Groß: Es gibt eine traditionelle Führungskraft. Ein Digital Leader als Führungskraft zeichnet sich dadurch aus, dass er wesentlich offener ist,  neue Rollen einzunehmen Das ist das erste Wichtige. Warum ist das so wichtig? Stichwort Vernetzung und Offenheit. Er nimmt die Rolle des Brückenbauers, des Impulsgebers, Empfehlers und Vernetzers seiner eigenen Leute ein. Eine Führungskraft ist heute eher eine Spinne im Netz, die die verschiedenen Fäden nicht selber zieht, sondern organisiert und orchestriert und dadurch Mehrwert erzeugt – als Netzwerker und nicht nur als Entscheider und Kontrolleur. Das ist ein wichtiger Aspekt und formelhaft etwas zugespitzt:Ein Digital Leader hat Lust am Machtverlust. Dass eine Führungskraft – egal ob im Team oder auf Geschäftsführungsebene – im digitalen Zeitalter alles selber entscheiden oder Entscheidungen treffen kann, die auf einer soliden Planungsbasis fundieren, ist eine Illusion.
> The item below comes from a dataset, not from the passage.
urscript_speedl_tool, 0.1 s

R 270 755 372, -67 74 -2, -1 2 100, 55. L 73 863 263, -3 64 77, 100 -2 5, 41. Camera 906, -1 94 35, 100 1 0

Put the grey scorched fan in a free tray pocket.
Das ist immer seltener möglich.. Überspitzt gesagt zeichnet sich eine gute Führungskraft als Digital Leader im Alltag dadurch aus, wie viele echte „Follower“ die Person im Unternehmen hat und wie relevant sie als Spinne und Netzwerker ist und nicht so sehr, was auf ihrer Visitenkarte steht. Nur weil ich Senior Vice President bin oder Geschäftsführer, heißt das noch lange nicht, dass ich für die Entwicklung des Unternehmens alleine Verantwortung trage und alleine entscheide. Da können auch ganz andere Menschen eine Rolle spielen – ob Führungskraft oder nicht – und das muss ich zulassen und zulassen wollen. Besonders im Ingenieursbereich steht der bisherige Fokus auf die reine technologische Funktionalität  ganz neuen Innovationen für höheren Kundennutzen oft im Weg. Der Vorteil in der Anwendung entscheidet, Technologie ist dafür nur ein Mittel. Digital Leader sind in der Lage, schneller etwas sein zu lassen, um Neues vor sich aufzunehmen. Dass ein Verantwortlicher ein Projekt für ein Jahr laufen lässt und dann schaut, was für das Budget erreicht wurde, das ist wirklich „Old School“..

 

Rexhausen: Ist aber gelebte Praxis von mittelgroß bis Konzern.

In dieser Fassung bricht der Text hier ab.